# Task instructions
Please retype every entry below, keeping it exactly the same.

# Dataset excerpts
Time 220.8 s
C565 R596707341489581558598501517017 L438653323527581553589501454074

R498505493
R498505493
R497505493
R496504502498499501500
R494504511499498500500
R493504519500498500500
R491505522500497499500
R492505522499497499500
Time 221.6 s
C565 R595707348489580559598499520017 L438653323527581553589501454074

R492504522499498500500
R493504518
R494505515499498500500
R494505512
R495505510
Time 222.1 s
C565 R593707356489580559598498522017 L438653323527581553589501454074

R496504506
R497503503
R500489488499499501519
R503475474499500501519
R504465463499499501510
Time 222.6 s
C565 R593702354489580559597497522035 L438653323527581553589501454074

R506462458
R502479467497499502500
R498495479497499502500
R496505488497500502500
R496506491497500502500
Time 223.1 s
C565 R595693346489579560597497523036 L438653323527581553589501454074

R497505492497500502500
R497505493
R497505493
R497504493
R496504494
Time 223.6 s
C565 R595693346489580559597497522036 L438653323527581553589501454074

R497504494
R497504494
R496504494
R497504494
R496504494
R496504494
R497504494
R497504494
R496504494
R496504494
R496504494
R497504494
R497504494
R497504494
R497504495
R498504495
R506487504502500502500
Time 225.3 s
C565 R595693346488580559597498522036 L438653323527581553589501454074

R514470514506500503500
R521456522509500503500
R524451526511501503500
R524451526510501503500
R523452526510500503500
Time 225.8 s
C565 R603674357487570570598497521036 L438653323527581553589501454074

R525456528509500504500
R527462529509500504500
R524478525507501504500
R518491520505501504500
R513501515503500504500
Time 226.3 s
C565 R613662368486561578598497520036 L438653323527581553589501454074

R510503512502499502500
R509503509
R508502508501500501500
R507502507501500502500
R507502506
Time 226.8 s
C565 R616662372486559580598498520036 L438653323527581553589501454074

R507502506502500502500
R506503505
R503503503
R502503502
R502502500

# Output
Time 220.8 s
C565 R596707341489581558598501517017 L438653323527581553589501454074

R498505493
R498505493
R497505493
R496504502498499501500
R494504511499498500500
R493504519500498500500
R491505522500497499500
R492505522499497499500
Time 221.6 s
C565 R595707348489580559598499520017 L438653323527581553589501454074

R492504522499498500500
R493504518
R494505515499498500500
R494505512
R495505510
Time 222.1 s
C565 R593707356489580559598498522017 L438653323527581553589501454074

R496504506
R497503503
R500489488499499501519
R503475474499500501519
R504465463499499501510
Time 222.6 s
C565 R593702354489580559597497522035 L438653323527581553589501454074

R506462458
R502479467497499502500
R498495479497499502500
R496505488497500502500
R496506491497500502500
Time 223.1 s
C565 R595693346489579560597497523036 L438653323527581553589501454074

R497505492497500502500
R497505493
R497505493
R497504493
R496504494
Time 223.6 s
C565 R595693346489580559597497522036 L438653323527581553589501454074

R497504494
R497504494
R496504494
R497504494
R496504494
R496504494
R497504494
R497504494
R496504494
R496504494
R496504494
R497504494
R497504494
R497504494
R497504495
R498504495
R506487504502500502500
Time 225.3 s
C565 R595693346488580559597498522036 L438653323527581553589501454074

R514470514506500503500
R521456522509500503500
R524451526511501503500
R524451526510501503500
R523452526510500503500
Time 225.8 s
C565 R603674357487570570598497521036 L438653323527581553589501454074

R525456528509500504500
R527462529509500504500
R524478525507501504500
R518491520505501504500
R513501515503500504500
Time 226.3 s
C565 R613662368486561578598497520036 L438653323527581553589501454074

R510503512502499502500
R509503509
R508502508501500501500
R507502507501500502500
R507502506
Time 226.8 s
C565 R616662372486559580598498520036 L438653323527581553589501454074

R507502506502500502500
R506503505
R503503503
R502503502
R502502500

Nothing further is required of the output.